We’re glad to inform you that we’ve added three new rules to our powerful nOps rules engine. These three new rules will assist you in optimizing your AWS Lambda resources through continuous monitoring of your Lambda functions and environment variables. The nOps security dashboard will notify you if misconfigurations or violations of best practices are found. 

Let’s take a look at these three new rules:

Lambda environment variables without encryption enabled

AWS recommends that you use environment variables to pass parameters to your Lambda function. As a result, these environment variables may contain sensitive information and should be encrypted. By default, AWS encrypts your Lambda functions at rest using the server-side KMS(Key Management Service) encryption. You can also encrypt your functions in transit using a preferred client-side CMK(Customer Master Key) option for further protection. 
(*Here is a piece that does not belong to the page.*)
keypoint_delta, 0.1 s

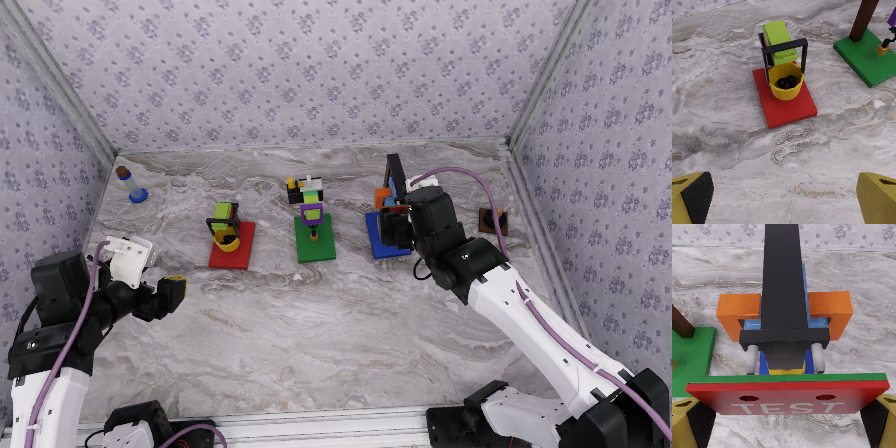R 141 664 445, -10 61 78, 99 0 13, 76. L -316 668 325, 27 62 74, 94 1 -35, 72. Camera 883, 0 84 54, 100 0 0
With this new rule, nOps examines your cloud environment for unencrypted Lambda environment variables and brings them to your attention. 
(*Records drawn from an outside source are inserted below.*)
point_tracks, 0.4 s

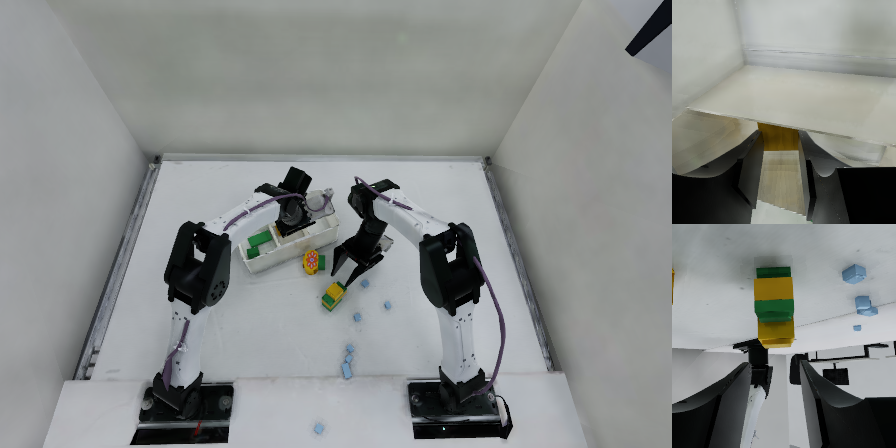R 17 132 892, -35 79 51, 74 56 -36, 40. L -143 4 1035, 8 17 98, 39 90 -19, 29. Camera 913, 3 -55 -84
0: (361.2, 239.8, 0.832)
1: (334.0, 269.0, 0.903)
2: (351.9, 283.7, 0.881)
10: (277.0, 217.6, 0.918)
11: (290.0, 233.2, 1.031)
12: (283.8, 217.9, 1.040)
Public Lambda function without exception

You must not expose your AWS Lambda functions to unauthorized access while creating and configuring them. To achieve this, AWS recommends that you use the strictest access policies possible. This will prevent malicious elements from invoking your Lambda without proper credentials.  
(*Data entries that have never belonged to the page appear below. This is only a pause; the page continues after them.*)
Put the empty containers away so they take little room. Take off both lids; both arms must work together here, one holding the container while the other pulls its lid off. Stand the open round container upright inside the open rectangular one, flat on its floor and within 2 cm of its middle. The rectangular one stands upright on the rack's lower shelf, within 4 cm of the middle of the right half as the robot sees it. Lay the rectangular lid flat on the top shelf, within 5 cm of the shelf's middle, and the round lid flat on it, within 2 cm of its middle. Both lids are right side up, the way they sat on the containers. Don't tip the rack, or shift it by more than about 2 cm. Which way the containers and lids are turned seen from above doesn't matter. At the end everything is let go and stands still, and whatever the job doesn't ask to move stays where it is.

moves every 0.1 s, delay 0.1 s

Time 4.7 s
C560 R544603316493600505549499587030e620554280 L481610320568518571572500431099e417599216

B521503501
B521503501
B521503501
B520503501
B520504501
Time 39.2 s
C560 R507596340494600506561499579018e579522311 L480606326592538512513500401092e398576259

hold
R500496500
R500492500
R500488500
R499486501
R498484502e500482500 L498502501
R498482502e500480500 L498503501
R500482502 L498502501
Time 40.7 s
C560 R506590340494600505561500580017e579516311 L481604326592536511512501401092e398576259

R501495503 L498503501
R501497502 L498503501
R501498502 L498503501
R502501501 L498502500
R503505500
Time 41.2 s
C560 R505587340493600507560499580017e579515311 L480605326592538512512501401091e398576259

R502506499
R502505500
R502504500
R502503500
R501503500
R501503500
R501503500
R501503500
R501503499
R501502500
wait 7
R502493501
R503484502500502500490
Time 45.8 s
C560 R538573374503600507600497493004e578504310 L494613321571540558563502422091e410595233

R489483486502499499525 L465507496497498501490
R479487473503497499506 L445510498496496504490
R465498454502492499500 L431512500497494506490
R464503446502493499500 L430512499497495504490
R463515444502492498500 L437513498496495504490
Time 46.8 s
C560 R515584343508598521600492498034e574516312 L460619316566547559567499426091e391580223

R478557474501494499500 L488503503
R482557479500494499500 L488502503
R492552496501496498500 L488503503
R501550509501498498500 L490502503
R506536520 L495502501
This new rule checks if the Lambda access policy allows public invocation and alerts you if it does. 

Lambda function without trigger

Lambda functions are initiated with triggers – specific events that kickstart Lambda functions when they happen. Lambda functions without triggers lead to operational complexity and unmanaged resources.

With this new rule, the nOps engine looks for Lambda functions that don’t have defined triggers informs you of the orphaned lambda functions.

Remediation Process

To expedite the remediation process, nOps provides you with granular details about each violation. 

You may either override the discovered violation or click the Resource Details button to learn more about the Lambda resource at fault. 

You may then check the resource on the AWS console or add a Jira ticket for your CloudOps/DevOps team. 

Conclusion

AWS Lambda is a low-cost, high-performance serverless platform for event-driven computations. When creating and configuring Lambda functions, it’s essential to follow best practices to guarantee optimal performance.

nOps continuously monitors your Lambda resources for compliance with security best practices, alerting you to any misconfigurations before they are exploited.